Illuna’nın işereti, Rui ve Lowe’yi, daha doğrusu ele
geçirdikleri bebeklerin bana doğru dönmelerine sebep olmuştu. Bir çift artistik
patinajcının buzdaki bütün zarafeti ve hızıyla havada süzüldüler. Ama boşaydı.
“Dedektif Yuki’yi bu kadar kolay yakalayabileceğinizi
sanıyorsanız, tekrar düşünseniz iyi olur!” Onlardan kaçabilmem için tek yapmam
gereken kanatlarımı çırpıp, engin maviliğe doğru yükselmekti.
“Bu hile yapmaya giriyor Yooksie! Uçmak adil değil!” dedi
Illuna.
“Heh heh heh.” Onunla yavaş, kasten gülerek alay etmiştim.
“İstediğin kadar şikayet et. Hiçbir şey değişmeyecek.” Konuşurken etrafta
uçmaya ve kanatlarımı takipçilerimden kaçmak için özgürce kullanmaya devam
ettim. “Bu küçük boktan form ıstıraptan daha fazlasıymış. Benim Hız Formum
denebilir. Bu kadar hızlıyken hiçbir şey beni geçemez!”
“Pekala!
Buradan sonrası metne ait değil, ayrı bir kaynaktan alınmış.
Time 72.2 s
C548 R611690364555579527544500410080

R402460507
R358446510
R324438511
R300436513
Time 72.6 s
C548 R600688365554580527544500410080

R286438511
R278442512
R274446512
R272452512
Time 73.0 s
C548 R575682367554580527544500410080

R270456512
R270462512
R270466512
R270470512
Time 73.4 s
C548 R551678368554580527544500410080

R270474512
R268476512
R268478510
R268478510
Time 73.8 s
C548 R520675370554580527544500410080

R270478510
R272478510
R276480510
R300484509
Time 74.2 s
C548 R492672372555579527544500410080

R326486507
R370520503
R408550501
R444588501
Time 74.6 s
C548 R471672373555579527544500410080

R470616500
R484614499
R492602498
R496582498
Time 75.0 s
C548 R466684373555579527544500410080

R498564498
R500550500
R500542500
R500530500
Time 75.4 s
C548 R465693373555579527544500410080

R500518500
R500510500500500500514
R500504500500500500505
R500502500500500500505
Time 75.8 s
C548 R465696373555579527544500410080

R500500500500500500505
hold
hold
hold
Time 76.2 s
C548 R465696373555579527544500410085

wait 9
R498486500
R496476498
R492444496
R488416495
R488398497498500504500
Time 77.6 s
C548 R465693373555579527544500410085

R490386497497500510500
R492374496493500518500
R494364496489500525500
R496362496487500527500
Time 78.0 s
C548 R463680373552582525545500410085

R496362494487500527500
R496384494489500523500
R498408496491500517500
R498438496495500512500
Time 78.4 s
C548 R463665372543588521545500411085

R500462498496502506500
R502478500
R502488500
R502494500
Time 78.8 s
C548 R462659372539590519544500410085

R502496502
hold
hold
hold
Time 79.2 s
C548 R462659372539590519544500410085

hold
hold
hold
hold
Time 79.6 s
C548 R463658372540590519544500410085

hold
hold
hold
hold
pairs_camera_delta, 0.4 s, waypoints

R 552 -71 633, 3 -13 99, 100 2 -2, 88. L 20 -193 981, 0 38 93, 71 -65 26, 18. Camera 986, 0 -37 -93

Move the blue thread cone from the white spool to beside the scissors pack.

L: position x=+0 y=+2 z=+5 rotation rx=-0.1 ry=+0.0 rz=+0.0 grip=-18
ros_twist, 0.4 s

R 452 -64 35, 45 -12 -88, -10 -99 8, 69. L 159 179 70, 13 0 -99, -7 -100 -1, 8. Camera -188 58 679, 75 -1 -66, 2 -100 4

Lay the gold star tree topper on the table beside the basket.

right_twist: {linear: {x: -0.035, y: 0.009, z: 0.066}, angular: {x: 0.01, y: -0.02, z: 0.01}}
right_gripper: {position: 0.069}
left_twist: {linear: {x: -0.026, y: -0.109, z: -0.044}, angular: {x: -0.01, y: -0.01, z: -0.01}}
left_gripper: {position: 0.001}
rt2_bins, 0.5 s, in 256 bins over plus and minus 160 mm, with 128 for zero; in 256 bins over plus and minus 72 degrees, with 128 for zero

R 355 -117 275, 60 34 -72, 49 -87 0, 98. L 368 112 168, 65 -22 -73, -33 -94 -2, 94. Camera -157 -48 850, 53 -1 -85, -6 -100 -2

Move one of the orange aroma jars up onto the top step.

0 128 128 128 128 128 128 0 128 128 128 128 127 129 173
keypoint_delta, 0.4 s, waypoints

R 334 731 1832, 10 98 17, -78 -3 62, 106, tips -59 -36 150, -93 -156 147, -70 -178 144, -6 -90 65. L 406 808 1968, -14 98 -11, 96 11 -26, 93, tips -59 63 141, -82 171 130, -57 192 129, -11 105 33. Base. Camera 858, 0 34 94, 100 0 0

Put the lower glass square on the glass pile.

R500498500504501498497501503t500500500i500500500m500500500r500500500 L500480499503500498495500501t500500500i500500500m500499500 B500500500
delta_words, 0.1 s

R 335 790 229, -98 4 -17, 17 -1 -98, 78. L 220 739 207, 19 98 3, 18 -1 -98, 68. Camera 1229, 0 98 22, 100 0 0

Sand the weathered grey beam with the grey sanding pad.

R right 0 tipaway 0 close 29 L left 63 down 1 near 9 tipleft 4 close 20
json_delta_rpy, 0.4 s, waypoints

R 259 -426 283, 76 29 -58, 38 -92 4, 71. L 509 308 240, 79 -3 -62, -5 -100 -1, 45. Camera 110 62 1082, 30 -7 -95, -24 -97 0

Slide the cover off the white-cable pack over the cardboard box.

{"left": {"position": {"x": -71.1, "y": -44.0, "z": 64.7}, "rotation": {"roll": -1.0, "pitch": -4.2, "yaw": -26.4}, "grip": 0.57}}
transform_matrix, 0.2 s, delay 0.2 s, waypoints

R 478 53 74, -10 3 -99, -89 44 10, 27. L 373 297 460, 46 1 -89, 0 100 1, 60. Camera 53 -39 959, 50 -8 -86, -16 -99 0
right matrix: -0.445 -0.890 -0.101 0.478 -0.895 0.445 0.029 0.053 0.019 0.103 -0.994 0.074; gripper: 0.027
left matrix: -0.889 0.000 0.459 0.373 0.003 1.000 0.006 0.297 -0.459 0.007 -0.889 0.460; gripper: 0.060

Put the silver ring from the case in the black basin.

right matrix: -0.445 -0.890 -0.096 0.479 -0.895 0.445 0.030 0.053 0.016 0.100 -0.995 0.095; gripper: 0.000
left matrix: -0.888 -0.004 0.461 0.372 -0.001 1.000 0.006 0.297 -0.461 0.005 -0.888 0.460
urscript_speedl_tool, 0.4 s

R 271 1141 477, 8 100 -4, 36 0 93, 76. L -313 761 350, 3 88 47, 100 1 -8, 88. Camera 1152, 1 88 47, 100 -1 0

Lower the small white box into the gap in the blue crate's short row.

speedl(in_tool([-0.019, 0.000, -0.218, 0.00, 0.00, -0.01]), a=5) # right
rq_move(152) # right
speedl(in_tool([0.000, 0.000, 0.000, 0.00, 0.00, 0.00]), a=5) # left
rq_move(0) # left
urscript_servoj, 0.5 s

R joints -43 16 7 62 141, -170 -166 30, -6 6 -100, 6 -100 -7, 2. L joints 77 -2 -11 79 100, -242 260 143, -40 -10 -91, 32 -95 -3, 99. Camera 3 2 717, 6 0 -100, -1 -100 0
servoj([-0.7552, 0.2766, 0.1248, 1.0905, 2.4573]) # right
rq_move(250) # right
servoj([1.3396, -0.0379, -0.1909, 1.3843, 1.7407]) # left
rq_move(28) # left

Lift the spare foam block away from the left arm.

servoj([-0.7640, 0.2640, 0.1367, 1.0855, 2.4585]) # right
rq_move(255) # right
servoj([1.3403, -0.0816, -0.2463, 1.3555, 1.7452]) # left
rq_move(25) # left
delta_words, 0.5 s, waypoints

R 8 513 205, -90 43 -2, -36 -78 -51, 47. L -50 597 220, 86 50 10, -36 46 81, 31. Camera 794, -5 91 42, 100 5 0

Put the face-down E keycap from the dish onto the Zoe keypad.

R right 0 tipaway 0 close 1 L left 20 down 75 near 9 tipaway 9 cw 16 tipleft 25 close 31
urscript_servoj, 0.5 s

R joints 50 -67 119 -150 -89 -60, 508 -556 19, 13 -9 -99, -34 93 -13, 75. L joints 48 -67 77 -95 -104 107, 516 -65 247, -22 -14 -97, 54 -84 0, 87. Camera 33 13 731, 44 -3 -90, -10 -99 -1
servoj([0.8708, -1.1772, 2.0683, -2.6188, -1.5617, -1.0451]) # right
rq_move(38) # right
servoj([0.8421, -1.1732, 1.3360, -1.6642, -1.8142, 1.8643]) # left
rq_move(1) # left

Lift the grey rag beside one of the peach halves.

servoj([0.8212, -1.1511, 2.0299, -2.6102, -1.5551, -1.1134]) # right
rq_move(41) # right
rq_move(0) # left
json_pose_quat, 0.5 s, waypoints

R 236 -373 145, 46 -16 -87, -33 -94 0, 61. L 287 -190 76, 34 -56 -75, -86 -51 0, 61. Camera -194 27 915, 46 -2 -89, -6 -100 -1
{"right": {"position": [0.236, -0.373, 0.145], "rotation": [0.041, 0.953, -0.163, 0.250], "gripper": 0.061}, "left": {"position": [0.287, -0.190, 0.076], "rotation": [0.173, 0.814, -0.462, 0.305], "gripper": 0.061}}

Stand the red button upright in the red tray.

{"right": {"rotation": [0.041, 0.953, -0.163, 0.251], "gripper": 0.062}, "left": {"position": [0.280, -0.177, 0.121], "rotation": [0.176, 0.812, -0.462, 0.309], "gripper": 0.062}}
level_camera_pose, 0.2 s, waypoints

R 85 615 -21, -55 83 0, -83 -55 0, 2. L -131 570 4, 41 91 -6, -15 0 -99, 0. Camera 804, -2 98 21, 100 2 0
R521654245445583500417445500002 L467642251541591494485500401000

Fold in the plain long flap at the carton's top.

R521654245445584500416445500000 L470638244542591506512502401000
Adil oynamayacaksan, biz de seni yenmek için kafa kafaya
verir ve güçlerimizi birleştireceğiz.” diye açıkladı vampir.
“Dene, dene ve başarısızlığına ağla!” Sözlerimi kendine
güvenli bir gülümsemeyle yapmıştım. “Birlikte çalışmanızdan hiçbir şey
çıkmayacak!” Kollarımı birleştirdim ve esaretten kaçmaya devam ederken
dengesiz, manyak bir şekilde kahkaha attım.
“Pekala millet, herkes aynı anda saldırsın!” dedi Illuna.
“Hazır mısınız? Gidin!”
Bana yaklaşan ilk üçlü, üçüzlerdi. Yaklaşımları iyi
yapılandırılmıştı. Öyle koordinelilerdi ki, aynı anda üç farklı yönden bana
yaklaşmayı başarmışlardı. Onlardan kaçabileceğim yolları keserek, beni tek bir
yönde ilerlemeye çalışıyorlardı.
Tek seçeneğim, yere doğru gitmekti. Öyle de yaptım.
Kanatlarımı kapadım, ve tam yeri öpmek üzere kalana kadar serbest düşmeme izin
verdim. Tam o anda vitesi taktım. Kanatlarımla kocaman çırptım ve kendimi ileri
doğru hızlandırdım. Yere paralel ilerliyordum. Soldan sağa ve sağdan sola geçip
duruyordum. Aşırı büyümüş yeşilliklerin içinden geçerken, yaptığım zikzakların
izleri otlarda belirginleşiyordu.
Vücudumun büyük bir kısmını kaybetmek, kütlemde de azalmaya
sebep olmuştu. Daha seriydim. Öldürecek kadar sert burgular ve dönüşler
yapabilir hale gelmiştim. Hiçbir normal çocuğun yüksek hızlı manevralarıma
yetişmesinin imkanı yoktu--zindanın böyle kişilere ev sahipliği yaptığı da
yoktu zaten.
Alçaktan uçmak heyecan verici olsa da, hiçbir şekilde en
uygun seçenek değildi. Çünkü bu, kendimi, tam anlamıyla yaşayan bir kılıç olan,
kanatsız birisinin erişebileceği mesafeye sokmak anlamına geliyordu. Enne’in
kılıç formu, insanların bildiği en güçlü kılıçla eşdeğerdi. Ve cisimleşmiş
halinin geri kalır yanı da yoktu. Bir insansı olarak kılıç, kendine en güvenen
yetişkini bile utandıracak hız ve ustalık sergileyebilme yetisine sahipti.
Kaçış manevraları, onun için hiçbir şey ifade etmiyordu.
Beni noktası noktasına okuyabiliyor, havaya sıçrayabiliyor ve kendini tam önüme
inecek şekilde ayarlayabiliyordu. Korkulu bir rakip olsa da, yine de ondan bir
adım öndeydim.
Bir çocuğa dönüşmek, iblis lordu olarak sahip olduğum ezici
gücü azaltacak hiçbir şey yapmamıştı. Ne kinetik görüm, ne de tepki hızımda
değişiklik olmamıştı. Enne, kör nokta olması gereken bir yönden bana doğru
atıldığını görebildim, havada döndğm ve bana savurduğu tekmeyi savuşturduktan
sonra yaralanmadığından emin olmak için onu yakaladım ve yavaşça yere koydum.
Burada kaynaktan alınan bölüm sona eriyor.